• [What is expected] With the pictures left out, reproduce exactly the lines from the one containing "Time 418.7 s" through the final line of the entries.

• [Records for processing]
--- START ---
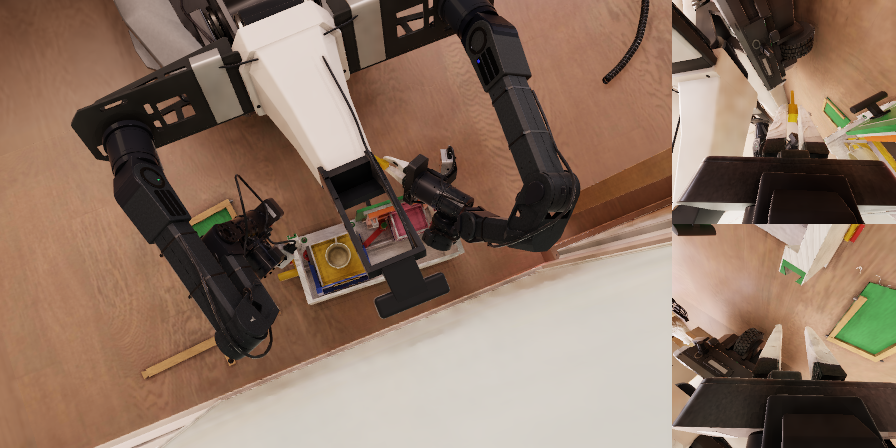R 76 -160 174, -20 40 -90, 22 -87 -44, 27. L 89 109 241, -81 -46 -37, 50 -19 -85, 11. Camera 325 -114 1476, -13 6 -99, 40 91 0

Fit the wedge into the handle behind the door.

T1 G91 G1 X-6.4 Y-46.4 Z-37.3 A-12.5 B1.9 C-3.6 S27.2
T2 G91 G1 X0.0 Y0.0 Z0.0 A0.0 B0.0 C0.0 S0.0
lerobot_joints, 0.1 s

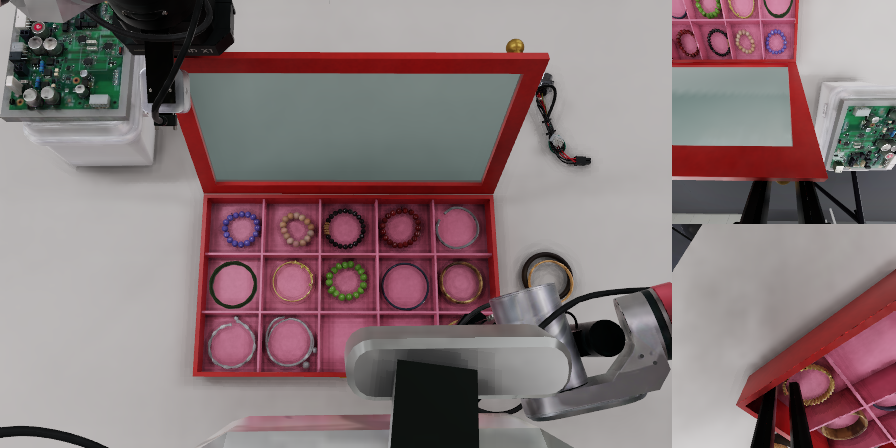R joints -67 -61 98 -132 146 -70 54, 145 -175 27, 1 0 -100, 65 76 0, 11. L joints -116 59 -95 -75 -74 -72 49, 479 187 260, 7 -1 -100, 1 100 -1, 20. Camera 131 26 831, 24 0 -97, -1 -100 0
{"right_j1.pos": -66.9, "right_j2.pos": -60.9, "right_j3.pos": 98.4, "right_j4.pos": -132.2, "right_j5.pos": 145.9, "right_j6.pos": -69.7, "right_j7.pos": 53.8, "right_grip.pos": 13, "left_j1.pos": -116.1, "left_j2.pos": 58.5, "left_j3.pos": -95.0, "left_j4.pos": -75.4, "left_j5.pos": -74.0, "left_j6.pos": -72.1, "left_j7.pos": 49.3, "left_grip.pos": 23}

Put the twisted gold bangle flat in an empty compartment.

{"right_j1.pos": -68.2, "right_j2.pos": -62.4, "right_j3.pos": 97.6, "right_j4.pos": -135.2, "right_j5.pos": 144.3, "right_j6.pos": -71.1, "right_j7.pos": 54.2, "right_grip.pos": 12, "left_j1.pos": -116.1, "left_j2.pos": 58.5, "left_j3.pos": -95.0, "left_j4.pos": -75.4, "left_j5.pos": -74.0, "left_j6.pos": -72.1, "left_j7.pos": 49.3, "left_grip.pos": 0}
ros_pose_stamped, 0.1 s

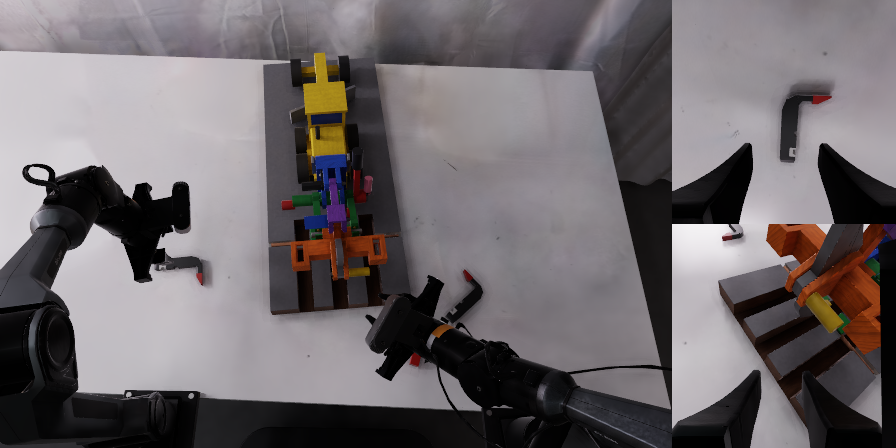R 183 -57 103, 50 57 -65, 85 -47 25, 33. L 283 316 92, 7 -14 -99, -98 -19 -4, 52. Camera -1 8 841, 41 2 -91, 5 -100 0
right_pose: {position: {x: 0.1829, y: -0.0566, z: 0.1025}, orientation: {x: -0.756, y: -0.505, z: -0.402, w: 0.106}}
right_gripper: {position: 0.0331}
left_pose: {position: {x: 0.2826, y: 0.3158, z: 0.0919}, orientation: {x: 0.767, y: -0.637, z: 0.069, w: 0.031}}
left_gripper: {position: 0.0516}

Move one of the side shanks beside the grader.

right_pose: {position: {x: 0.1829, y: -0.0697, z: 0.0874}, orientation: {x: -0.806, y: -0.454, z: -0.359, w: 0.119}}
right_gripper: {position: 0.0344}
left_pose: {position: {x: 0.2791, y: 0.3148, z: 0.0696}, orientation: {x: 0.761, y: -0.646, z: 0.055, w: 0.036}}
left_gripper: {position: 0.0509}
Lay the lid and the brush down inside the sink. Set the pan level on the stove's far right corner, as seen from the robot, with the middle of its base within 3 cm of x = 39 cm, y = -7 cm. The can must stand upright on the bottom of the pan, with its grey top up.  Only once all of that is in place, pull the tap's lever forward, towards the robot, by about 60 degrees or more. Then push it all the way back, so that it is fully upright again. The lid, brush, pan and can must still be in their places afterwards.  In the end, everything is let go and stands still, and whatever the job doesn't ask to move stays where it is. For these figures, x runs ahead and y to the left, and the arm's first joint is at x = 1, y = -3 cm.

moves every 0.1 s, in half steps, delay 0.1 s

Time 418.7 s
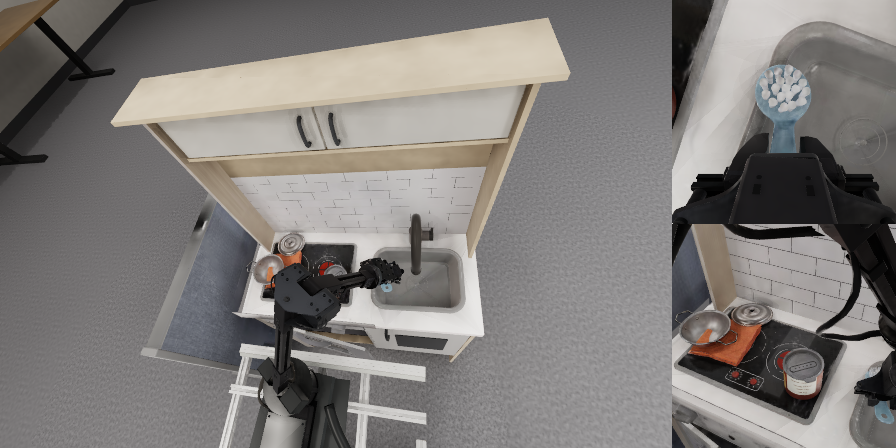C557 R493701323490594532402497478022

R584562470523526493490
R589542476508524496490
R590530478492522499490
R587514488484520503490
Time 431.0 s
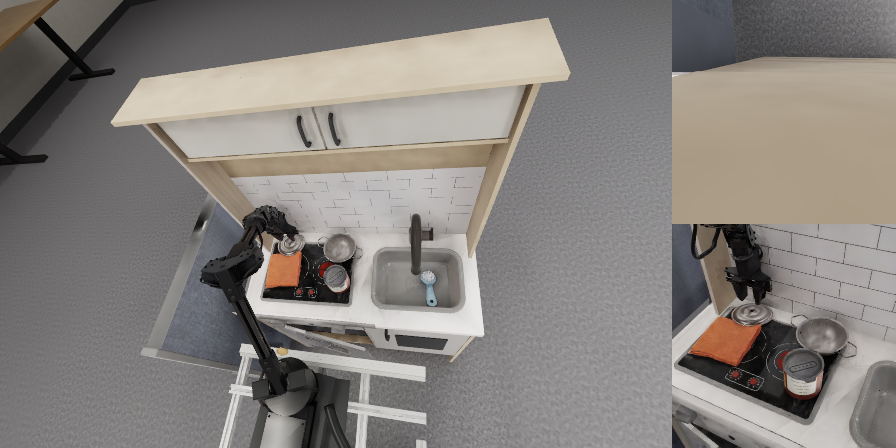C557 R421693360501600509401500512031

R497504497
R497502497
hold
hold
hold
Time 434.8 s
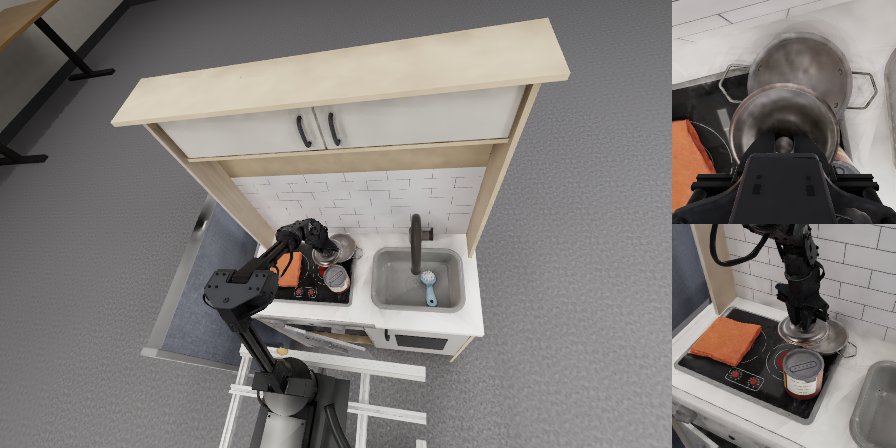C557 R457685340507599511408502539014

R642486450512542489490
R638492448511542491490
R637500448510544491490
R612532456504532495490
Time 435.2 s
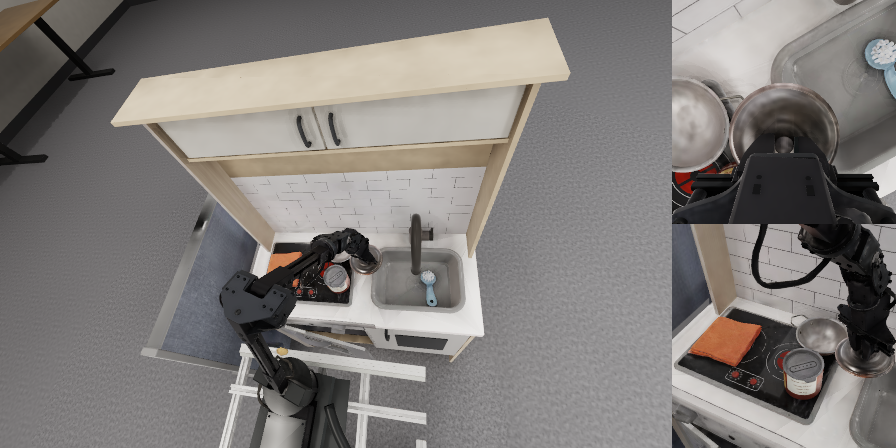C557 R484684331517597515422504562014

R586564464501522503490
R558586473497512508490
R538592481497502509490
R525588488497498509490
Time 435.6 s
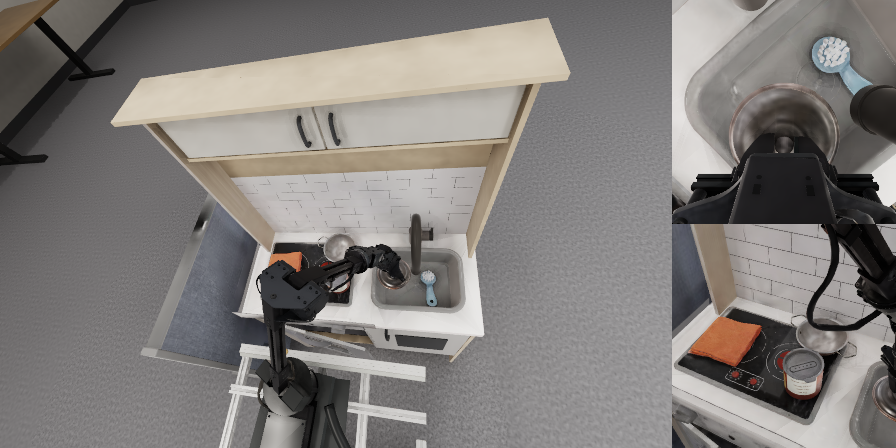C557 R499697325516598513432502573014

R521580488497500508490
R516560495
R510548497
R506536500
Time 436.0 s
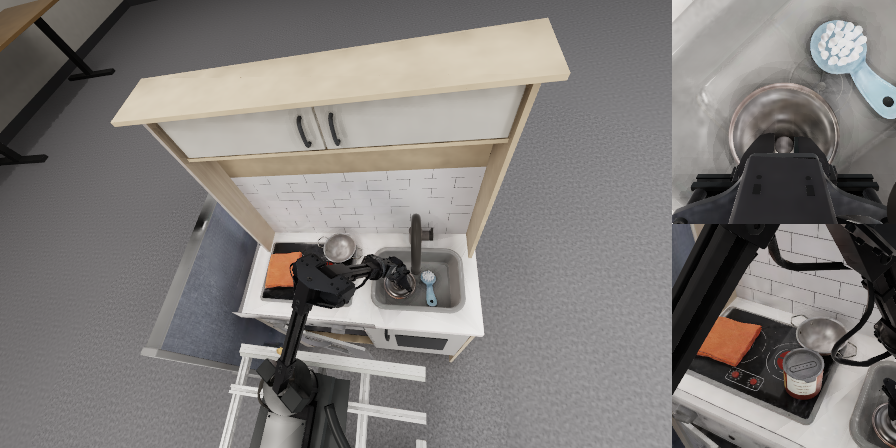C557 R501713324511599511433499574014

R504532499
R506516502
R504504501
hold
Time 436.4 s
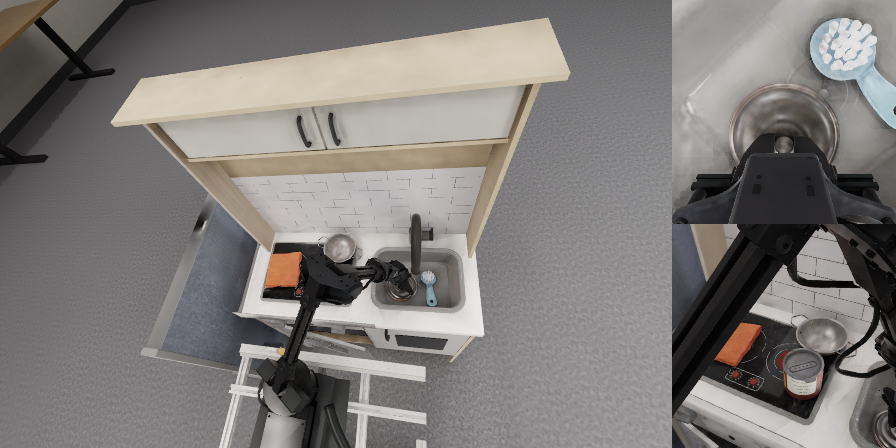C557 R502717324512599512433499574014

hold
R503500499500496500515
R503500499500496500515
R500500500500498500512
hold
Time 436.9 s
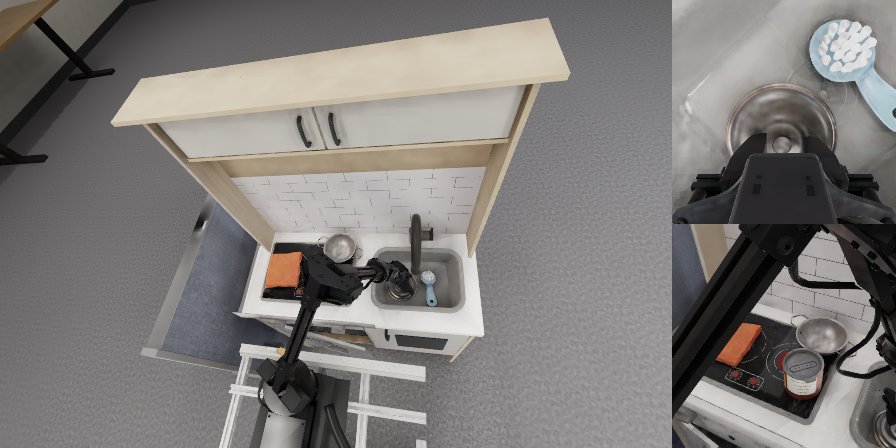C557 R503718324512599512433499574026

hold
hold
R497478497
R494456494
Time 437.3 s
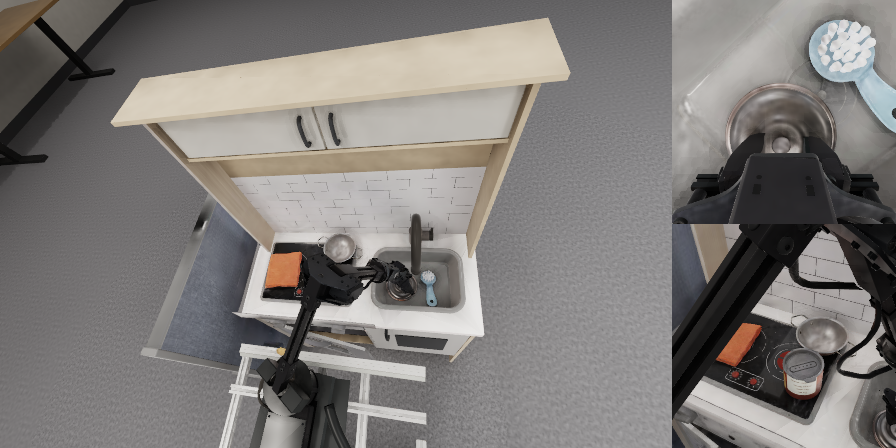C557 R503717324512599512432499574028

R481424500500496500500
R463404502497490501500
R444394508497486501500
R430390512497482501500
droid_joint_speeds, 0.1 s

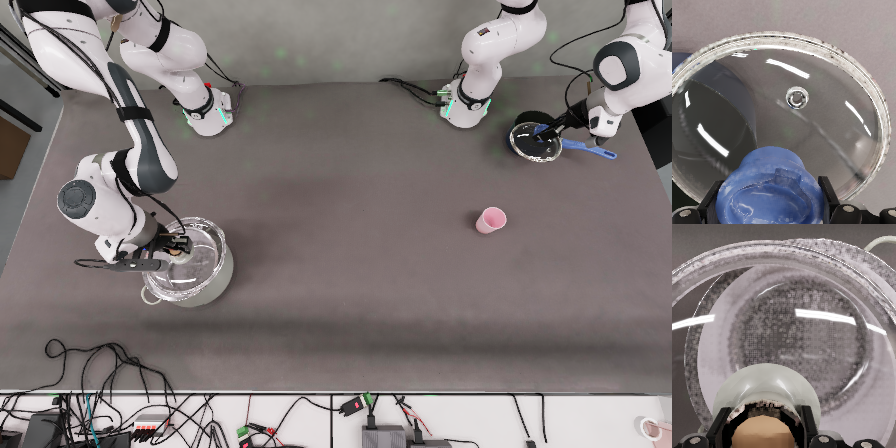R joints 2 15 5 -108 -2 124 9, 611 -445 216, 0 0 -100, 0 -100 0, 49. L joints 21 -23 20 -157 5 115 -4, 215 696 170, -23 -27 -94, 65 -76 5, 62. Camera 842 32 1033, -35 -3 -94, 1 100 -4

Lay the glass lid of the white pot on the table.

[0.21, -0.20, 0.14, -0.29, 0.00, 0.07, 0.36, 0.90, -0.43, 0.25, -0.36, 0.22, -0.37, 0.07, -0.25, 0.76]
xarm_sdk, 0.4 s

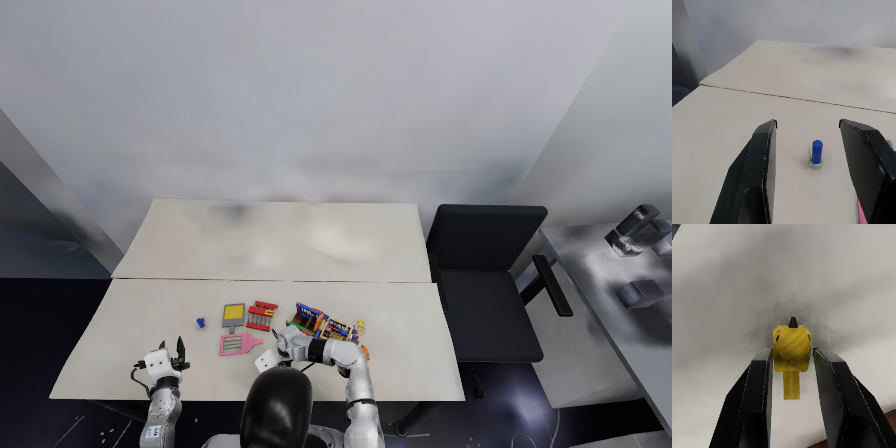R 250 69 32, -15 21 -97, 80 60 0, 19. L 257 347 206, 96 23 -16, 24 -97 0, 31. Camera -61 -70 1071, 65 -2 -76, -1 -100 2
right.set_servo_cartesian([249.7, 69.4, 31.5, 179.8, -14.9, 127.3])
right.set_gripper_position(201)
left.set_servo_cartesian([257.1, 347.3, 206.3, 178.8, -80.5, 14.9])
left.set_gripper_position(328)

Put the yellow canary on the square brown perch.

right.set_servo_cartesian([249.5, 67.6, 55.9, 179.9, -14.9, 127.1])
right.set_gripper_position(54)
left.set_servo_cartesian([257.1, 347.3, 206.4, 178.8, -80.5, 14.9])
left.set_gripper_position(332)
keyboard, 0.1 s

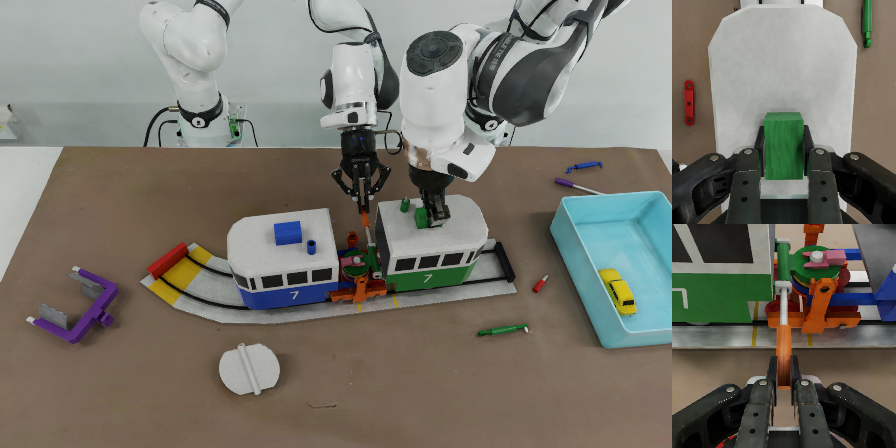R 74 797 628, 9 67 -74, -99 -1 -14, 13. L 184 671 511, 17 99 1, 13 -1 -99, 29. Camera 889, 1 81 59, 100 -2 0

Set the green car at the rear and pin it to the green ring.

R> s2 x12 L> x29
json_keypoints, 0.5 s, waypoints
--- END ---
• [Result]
Time 418.7 s
C557 R493701323490594532402497478022

R584562470523526493490
R589542476508524496490
R590530478492522499490
R587514488484520503490
Time 431.0 s
C557 R421693360501600509401500512031

R497504497
R497502497
hold
hold
hold
Time 434.8 s
C557 R457685340507599511408502539014

R642486450512542489490
R638492448511542491490
R637500448510544491490
R612532456504532495490
Time 435.2 s
C557 R484684331517597515422504562014

R586564464501522503490
R558586473497512508490
R538592481497502509490
R525588488497498509490
Time 435.6 s
C557 R499697325516598513432502573014

R521580488497500508490
R516560495
R510548497
R506536500
Time 436.0 s
C557 R501713324511599511433499574014

R504532499
R506516502
R504504501
hold
Time 436.4 s
C557 R502717324512599512433499574014

hold
R503500499500496500515
R503500499500496500515
R500500500500498500512
hold
Time 436.9 s
C557 R503718324512599512433499574026

hold
hold
R497478497
R494456494
Time 437.3 s
C557 R503717324512599512432499574028

R481424500500496500500
R463404502497490501500
R444394508497486501500
R430390512497482501500
droid_joint_speeds, 0.1 s

R joints 2 15 5 -108 -2 124 9, 611 -445 216, 0 0 -100, 0 -100 0, 49. L joints 21 -23 20 -157 5 115 -4, 215 696 170, -23 -27 -94, 65 -76 5, 62. Camera 842 32 1033, -35 -3 -94, 1 100 -4

Lay the glass lid of the white pot on the table.

[0.21, -0.20, 0.14, -0.29, 0.00, 0.07, 0.36, 0.90, -0.43, 0.25, -0.36, 0.22, -0.37, 0.07, -0.25, 0.76]
xarm_sdk, 0.4 s

R 250 69 32, -15 21 -97, 80 60 0, 19. L 257 347 206, 96 23 -16, 24 -97 0, 31. Camera -61 -70 1071, 65 -2 -76, -1 -100 2
right.set_servo_cartesian([249.7, 69.4, 31.5, 179.8, -14.9, 127.3])
right.set_gripper_position(201)
left.set_servo_cartesian([257.1, 347.3, 206.3, 178.8, -80.5, 14.9])
left.set_gripper_position(328)

Put the yellow canary on the square brown perch.

right.set_servo_cartesian([249.5, 67.6, 55.9, 179.9, -14.9, 127.1])
right.set_gripper_position(54)
left.set_servo_cartesian([257.1, 347.3, 206.4, 178.8, -80.5, 14.9])
left.set_gripper_position(332)
keyboard, 0.1 s

R 74 797 628, 9 67 -74, -99 -1 -14, 13. L 184 671 511, 17 99 1, 13 -1 -99, 29. Camera 889, 1 81 59, 100 -2 0

Set the green car at the rear and pin it to the green ring.

R> s2 x12 L> x29
json_keypoints, 0.5 s, waypoints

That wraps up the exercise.